The very last line is where things are breaking down for you and Gradio. @beartype currently prefers the standard return idiom of return __beartype_pith_0. For a function to be a generator function, however, that very last line instead needs to resemble:

(line 0046)     yield __beartype_pith_0

So, yield instead of return. And... we're all exhausted. :weary:

pablovela5620 commented 3 weeks ago

This was really helpful! Thank you for giving me a deeper understanding as to why things aren't working as expected. It sounds like for now I'll need to wait for beartype to use yield __beartype_pith_0 instead of return __beartype_pith_0 and continue just hacking the function input types if I want to use beartype with Gradio. Thank you again for the in-depth explanation, many wouldn't bother giving the full context

leycec commented 3 weeks ago

Thanks for being so understanding, @pablovela5620. I love chatting about the deep magical internals of typing, @beartype, and Python. I'd also like to add at this critical juncture that you have such a fascinating GitHub avatar.

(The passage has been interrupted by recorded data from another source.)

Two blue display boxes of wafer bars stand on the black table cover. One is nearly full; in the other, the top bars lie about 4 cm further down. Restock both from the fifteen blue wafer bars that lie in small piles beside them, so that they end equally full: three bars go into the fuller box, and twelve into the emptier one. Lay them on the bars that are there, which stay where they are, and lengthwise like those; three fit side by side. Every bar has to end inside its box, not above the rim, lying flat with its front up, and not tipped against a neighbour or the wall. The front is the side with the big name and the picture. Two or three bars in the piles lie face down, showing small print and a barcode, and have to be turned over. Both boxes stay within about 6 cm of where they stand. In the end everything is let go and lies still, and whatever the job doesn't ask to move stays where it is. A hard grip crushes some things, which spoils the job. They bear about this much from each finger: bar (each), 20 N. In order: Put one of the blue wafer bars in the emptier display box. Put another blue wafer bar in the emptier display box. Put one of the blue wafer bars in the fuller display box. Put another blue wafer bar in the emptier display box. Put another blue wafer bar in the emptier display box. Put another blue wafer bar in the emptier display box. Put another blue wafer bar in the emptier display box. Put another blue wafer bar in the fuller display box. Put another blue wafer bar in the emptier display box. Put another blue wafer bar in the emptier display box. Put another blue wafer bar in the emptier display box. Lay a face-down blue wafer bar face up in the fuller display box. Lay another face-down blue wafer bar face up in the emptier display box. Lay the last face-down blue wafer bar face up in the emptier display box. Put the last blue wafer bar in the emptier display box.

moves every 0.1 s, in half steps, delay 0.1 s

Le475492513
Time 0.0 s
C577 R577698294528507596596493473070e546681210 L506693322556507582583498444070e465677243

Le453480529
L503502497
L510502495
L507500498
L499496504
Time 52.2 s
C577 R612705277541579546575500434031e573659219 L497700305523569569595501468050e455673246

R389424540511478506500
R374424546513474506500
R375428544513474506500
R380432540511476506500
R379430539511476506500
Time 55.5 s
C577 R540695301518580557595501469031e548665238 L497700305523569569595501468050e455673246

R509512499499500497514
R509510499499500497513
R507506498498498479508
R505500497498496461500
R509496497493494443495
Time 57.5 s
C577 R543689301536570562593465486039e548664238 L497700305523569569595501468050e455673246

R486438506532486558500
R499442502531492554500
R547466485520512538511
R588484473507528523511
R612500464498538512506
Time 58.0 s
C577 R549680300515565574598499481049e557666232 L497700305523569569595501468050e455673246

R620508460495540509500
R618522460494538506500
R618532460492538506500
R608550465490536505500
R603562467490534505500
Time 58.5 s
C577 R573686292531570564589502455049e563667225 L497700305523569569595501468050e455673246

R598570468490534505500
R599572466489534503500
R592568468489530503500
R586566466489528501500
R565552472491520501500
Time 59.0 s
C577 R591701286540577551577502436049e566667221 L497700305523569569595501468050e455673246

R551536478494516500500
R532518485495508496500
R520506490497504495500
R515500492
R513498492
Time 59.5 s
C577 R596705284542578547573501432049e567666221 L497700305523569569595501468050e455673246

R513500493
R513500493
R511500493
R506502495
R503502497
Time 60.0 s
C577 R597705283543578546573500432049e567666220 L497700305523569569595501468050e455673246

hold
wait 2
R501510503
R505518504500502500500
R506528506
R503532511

Computer vision looks so fun! :smile:

Oh – and I have yet another workaround for you. If you'd like, this is probably the least hacky approach. Lightly refactor your public yield_message_fails() generator function (which is not type-checked) to yield from a private _yield_message_fails() generator function (which is type-checked). I've verified on my end that this behaves as expected for you:

import gradio as gr
import time
from beartype import beartype
from typing import Generator

def yield_message_succeeds(message):
    final_message = ""
    for char in message:
        time.sleep(0.2)
        final_message += char
        yield final_message

def yield_message_fails(message):  # <-- intentionally unannotated, because gradio hates @beartype
    yield from _yield_message_fails(message)  # <-- magic happens

@beartype  # <-- this is the real deal. too bad gradio hates @beartype, huh? :o
def _yield_message_fails(message: str) -> Generator[str, None, None]:
    final_mesage = ""
    for char in message:
        time.sleep(1)
        final_mesage += char
        yield final_mesage

with gr.Blocks() as demo:
    message = gr.Textbox(label="Message", value="This is a yield test!")
    output = gr.Textbox(label="Output")
    output_failed = gr.Textbox(label="Output Failed")
    with gr.Row():
        btn_succeeds = gr.Button(value="Succeeds")
        btn_fails = gr.Button(value="Fails")
    btn_succeeds.click(fn=yield_message_succeeds, inputs=[message], outputs=[output])
    btn_fails.click(fn=yield_message_fails, inputs=[message], outputs=[output_failed])

demo.launch()

That... looks good to me! There's no hackiness there, really. Just a bit of boilerplate for which I apologize. I'm so sorry you had to endure this madness. I'm also committed to resolving this for you and all the other awesome Gradio users in early September.

@beartype personally thanks you for this fascinating issue. Go go, Computer Vision! :eyeglasses: :robot: :eyeglasses:

pablovela5620 commented 3 weeks ago

This worked perfectly! Much better than the hack I was using. A little bit of extra boilerplate never hurt anyone, thank you for the help. The combination of beartype + jaxtyping has helped me destroy so many silly bugs I used to have, your efforts on this library are very much appreciated!

leycec commented 2 weeks ago

Awww! Thanks so much for those super-kind words. You're wonderful. I'm delighted to be of service in your eternal quest to destroy all the bugs. I too share this impossible dream. :smile_cat:

ML and data science is sure rough stuff, huh? @beartype and jaxtyping are here to smooth out the bumps on your life's journey. You will give AI a pair of eyeballs. I know it! You got this.